Zerbst l Wenn der Weihnachtsmann nicht so gute Freunde hätte, würde vielleicht das Weihnachtsfest ins Wasser fallen. Denn Rauschebart ist furchtbar krank und kann beim besten Willen keine Geschenke austragen.

Das kriegt auch Kasper Naseweis mit und mobilisiert die Freunde des Weihnachtsmannes. Und so sind es Eddi, Rudi, das Rentier, und Penelope, die die Geschenke verteilen. Aber wird dieses Mal auch der Kasper bedacht, der sich doch so sehr Geschenke wünscht?

Drei Wochen Vorbereitungszeit mussten reichen

Das Ende der Geschichte bleibt an dieser Stelle verschwiegen. Schließlich werden die Kinderpfleger der Euro-Schule des Jahrgangs 2010, die sich dieses Märchen ausgedacht haben, dieses Stücke in den kommenden Tagen noch ein paar Mal spielen.

"Nachdem wir am Montag bei der Premiere wirklich gezittert haben, können wir mittlerweile schon richtig gut improvisieren", meint Petra Danisch, die Lehrerin der Klasse, die kurz KP 10 heißt.

13 junge Frauen haben in drei Wochen das Märchen, aber auch die Puppen und Kulissen gebastelt. "In allen Unterrichtsfächern haben wir auf das Stück hingearbeitet - in Deutsch, Pädagogik oder auch Psychologie", erzählt Danisch. Schließlich ist die Aufführung nicht nur Spaß an der Freude, sondern für die Schüler eine weitere Lektion auf dem Weg zum Kinderpfleger, der Vorstufe zum Erzieher.

Dabei teilen sich die jungen Frauen in zwei Gruppen ein. Jeweils eine Gruppe spielt, während die andere für das Drumherum zuständig ist. Denn: Mit dem eigentlichen Puppenspiel endet die Vorstellung noch nicht.

Seit Montag spielen die Schülerinnen täglich einmal das Stück vor Kita-Gruppen. Gestern fanden die Knirpse der "Zerbster Strolche" die Vorstellung richtig gut und machten fleißig mit.

Als Kasper einmal meinte, dass der Weihnachtsmann es ja gar nicht schaffen kann, alle Geschenke allein an die Kinder zu verteilen, meinte ein Mädchen voller Überzeugung: "Doch, das habe ich schon mit eigenen Augen gesehen."

Ein junger Mann, der sich bereits in der dreijährigen Ausbildung zum Erzieher befindet, filmte das Stück mit - für eine spätere DVD. Denn das Theaterstück zu Weihnachten ist stets Aufgabe der Abschlussklasse. Und die Klasse der Kinderpfleger des Jahrgangs 2011 hat bereits angekündigt, im nächsten Jahr auch so ein tolles Programm auf die Beine zu stellen.

Vielleicht ist dann auch die Hilfe der einen oder anderen ausgebildeten Kinderpflegerin gefragt, die die Ausbildung zur Erzieherin anschließt und damit in der Euro-Schule weiter vor Ort ist.

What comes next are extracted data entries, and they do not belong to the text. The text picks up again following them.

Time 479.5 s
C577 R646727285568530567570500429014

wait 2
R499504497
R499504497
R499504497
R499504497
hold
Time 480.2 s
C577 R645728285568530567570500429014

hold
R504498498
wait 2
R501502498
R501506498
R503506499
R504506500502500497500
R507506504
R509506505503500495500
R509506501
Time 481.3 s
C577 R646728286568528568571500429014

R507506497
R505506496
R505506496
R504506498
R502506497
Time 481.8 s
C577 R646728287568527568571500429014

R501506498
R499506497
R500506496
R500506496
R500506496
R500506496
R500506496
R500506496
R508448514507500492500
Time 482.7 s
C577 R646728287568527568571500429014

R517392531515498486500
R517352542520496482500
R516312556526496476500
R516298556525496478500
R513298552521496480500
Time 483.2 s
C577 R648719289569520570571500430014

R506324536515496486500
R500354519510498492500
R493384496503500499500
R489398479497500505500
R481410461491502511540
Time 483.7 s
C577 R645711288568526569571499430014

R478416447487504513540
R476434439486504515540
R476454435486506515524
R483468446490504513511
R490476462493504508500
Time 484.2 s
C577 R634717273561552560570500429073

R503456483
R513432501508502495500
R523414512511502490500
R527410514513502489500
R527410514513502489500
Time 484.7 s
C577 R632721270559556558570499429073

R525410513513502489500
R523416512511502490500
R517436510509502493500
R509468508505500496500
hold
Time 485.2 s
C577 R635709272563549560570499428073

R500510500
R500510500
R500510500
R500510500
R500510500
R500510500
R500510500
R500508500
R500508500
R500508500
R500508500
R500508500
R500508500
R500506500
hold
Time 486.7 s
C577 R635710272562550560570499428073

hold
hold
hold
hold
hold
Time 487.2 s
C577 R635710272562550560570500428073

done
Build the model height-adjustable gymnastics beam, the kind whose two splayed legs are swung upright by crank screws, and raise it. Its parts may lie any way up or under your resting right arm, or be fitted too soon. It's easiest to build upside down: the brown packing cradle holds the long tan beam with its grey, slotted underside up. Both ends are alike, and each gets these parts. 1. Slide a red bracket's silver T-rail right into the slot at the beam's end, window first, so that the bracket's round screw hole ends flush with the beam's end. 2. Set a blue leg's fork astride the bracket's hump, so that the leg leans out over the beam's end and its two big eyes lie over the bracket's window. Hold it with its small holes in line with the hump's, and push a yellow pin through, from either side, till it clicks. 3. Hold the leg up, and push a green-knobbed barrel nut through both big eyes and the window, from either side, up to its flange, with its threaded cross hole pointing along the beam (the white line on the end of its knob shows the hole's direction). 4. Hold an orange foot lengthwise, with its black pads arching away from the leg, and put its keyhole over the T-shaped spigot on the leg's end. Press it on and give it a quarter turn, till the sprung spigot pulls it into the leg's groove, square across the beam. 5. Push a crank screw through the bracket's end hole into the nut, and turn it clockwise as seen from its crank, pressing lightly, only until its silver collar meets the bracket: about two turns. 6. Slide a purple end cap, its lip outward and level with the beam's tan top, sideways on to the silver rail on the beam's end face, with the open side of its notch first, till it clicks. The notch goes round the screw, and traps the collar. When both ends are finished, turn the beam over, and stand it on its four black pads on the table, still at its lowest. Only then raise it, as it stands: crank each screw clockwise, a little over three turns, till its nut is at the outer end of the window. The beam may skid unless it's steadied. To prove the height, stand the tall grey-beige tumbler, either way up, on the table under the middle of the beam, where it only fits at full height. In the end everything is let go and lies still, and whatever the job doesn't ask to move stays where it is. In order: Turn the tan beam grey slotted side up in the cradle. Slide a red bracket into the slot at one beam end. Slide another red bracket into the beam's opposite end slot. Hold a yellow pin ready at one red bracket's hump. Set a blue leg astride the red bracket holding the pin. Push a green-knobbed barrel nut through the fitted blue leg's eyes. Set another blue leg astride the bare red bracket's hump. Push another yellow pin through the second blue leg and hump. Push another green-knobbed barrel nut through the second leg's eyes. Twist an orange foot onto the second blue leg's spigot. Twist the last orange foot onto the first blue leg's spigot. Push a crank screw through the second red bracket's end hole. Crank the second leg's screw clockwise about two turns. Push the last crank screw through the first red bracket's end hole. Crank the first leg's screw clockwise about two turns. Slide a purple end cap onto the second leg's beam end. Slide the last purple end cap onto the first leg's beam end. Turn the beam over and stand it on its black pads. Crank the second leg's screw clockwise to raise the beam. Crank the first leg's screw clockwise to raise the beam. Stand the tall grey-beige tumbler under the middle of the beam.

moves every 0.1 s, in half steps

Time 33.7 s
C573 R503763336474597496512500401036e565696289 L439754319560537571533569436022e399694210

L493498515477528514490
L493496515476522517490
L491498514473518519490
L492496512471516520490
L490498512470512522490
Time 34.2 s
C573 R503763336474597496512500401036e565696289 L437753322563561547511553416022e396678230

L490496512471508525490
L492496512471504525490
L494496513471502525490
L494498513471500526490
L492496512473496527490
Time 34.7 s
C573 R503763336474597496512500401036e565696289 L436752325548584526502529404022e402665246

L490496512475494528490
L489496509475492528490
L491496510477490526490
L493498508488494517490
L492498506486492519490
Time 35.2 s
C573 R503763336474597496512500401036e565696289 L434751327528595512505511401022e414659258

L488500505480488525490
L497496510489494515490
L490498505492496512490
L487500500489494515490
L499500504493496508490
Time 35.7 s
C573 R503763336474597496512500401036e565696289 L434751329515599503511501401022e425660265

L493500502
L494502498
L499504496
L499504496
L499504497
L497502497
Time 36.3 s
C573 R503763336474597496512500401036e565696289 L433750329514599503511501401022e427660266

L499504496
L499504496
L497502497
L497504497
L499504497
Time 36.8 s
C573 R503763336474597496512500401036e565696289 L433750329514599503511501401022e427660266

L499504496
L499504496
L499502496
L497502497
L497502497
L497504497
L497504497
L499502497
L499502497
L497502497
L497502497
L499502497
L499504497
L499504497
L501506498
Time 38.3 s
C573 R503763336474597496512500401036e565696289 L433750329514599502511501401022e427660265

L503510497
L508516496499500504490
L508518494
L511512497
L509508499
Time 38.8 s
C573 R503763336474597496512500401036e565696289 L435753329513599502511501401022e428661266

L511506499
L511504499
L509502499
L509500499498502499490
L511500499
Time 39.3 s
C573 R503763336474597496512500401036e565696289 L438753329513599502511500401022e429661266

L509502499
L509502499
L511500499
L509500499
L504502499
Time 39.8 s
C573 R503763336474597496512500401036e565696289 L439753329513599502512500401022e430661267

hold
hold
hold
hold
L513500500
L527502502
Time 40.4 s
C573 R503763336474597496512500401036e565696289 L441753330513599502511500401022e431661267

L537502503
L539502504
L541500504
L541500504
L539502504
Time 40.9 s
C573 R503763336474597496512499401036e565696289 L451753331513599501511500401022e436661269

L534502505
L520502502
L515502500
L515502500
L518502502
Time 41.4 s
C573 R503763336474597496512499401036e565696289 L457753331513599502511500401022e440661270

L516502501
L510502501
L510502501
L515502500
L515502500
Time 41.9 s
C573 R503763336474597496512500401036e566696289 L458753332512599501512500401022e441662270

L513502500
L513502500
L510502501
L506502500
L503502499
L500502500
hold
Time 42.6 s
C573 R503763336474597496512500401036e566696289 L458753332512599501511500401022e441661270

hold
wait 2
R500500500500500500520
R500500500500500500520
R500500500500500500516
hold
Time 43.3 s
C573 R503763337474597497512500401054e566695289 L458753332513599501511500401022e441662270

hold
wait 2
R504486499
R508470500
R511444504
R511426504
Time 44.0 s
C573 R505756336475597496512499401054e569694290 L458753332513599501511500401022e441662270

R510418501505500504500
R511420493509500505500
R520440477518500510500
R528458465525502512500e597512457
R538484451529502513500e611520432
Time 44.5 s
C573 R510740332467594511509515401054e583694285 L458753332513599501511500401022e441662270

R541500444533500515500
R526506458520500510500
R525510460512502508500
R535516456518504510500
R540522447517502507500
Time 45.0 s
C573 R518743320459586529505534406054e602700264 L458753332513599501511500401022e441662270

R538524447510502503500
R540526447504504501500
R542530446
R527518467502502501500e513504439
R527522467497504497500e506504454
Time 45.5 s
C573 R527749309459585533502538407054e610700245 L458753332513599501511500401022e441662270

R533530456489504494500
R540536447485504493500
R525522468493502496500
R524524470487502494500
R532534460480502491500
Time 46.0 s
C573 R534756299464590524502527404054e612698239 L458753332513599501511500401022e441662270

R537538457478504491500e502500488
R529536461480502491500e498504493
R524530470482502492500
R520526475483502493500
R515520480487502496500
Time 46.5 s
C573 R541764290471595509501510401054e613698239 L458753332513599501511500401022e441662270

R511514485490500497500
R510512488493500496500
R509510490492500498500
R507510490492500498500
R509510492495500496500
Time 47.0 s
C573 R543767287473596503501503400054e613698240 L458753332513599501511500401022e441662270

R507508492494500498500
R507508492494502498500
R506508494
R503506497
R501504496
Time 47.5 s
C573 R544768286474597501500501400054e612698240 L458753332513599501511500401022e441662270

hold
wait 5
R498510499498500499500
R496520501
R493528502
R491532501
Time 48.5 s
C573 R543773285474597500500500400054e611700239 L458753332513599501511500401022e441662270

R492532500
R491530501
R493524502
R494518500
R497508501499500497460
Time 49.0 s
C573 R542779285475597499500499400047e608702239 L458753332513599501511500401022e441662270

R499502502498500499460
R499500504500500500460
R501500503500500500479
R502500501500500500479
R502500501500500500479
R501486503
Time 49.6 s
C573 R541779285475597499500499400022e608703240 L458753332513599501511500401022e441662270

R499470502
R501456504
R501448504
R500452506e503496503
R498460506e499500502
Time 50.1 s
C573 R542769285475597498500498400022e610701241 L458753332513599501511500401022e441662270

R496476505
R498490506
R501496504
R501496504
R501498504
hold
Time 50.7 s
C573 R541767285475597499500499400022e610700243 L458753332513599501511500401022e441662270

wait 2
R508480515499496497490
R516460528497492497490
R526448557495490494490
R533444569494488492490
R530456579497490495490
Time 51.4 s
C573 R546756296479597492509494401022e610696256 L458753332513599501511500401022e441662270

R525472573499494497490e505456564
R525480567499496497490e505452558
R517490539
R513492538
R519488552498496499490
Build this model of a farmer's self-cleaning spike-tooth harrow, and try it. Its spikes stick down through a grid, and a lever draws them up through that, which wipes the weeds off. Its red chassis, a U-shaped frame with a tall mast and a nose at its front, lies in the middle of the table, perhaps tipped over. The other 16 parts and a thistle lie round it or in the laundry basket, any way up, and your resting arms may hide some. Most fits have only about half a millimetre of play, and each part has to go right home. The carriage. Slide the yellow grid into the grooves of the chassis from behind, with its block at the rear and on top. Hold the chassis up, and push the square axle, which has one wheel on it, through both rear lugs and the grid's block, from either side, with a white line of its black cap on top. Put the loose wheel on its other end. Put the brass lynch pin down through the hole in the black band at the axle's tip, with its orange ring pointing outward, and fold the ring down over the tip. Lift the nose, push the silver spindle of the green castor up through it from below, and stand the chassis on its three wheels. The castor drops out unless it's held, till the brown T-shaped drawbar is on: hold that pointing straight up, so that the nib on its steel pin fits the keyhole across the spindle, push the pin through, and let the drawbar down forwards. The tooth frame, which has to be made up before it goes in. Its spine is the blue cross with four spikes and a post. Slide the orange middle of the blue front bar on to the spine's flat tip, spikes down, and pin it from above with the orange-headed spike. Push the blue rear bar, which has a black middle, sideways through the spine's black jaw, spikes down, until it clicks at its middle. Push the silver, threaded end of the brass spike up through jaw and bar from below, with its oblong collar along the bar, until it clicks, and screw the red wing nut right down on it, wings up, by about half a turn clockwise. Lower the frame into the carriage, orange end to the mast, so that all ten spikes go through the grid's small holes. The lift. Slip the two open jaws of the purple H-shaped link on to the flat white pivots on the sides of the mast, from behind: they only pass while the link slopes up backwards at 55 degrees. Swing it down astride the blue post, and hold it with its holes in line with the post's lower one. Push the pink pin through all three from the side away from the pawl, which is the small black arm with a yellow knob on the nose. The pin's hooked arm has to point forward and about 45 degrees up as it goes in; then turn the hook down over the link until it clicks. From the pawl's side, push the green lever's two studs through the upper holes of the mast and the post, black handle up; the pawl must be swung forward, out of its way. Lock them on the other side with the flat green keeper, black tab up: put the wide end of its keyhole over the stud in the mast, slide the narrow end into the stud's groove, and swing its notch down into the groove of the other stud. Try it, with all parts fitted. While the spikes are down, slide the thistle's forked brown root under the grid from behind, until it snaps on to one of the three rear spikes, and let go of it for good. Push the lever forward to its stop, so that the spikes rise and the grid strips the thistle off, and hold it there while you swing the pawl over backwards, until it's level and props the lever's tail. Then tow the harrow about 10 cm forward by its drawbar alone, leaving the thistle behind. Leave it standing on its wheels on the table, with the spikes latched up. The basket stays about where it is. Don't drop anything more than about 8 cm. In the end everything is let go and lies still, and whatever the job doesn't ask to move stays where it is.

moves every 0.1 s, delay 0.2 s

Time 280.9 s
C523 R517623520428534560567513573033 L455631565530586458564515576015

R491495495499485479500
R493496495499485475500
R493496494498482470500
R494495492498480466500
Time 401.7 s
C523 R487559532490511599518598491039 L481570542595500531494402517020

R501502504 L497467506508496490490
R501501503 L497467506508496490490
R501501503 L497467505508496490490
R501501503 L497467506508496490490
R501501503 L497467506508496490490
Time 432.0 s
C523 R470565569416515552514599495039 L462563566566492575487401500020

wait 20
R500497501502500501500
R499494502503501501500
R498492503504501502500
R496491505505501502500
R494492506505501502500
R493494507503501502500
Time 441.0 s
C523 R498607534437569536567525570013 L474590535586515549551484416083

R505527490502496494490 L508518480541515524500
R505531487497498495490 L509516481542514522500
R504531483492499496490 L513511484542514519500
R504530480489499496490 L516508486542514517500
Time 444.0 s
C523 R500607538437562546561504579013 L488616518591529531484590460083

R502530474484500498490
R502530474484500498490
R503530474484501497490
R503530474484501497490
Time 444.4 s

Lob von Erzieherin für kinderfreundliches Stück

"Und hier sind einige dabei, die Erzieher werden wollen", verkündet Petra Danisch nicht ohne Stolz. Mehr als die Hälfte der Schülerinnen der Klasse KP10 will Erzieherin werden. Umso besser fühlte sich das Lob einer Erzieherin der "Zerbster Strolche" für das kinderfreundliche Stück an: "Wenn ich Sie sehe, habe ich keine Angst um die Zukunft unserer Kinder". Zumal die Kinder den Schülerinnen nicht ganz fremd waren. Denn viele hatten bereits Praktika in den Einrichtungen der Kinder besucht, die nun ihr Publikum waren. "Das ist nur von Vorteil, wenn die Kinder sehen, was die Mädchen geschaffen haben", sagt Petra Danisch. Dann heißt es später auch im Kindergarten: "Spielst du uns was vor?"

In der kommenden Woche werden auch die Familien der Schüler in den Genuss einer Aufführung kommen. Dann könnte vielleicht nochmal ein bisschen Nervosität aufkommen - ein ganz kleines bisschen.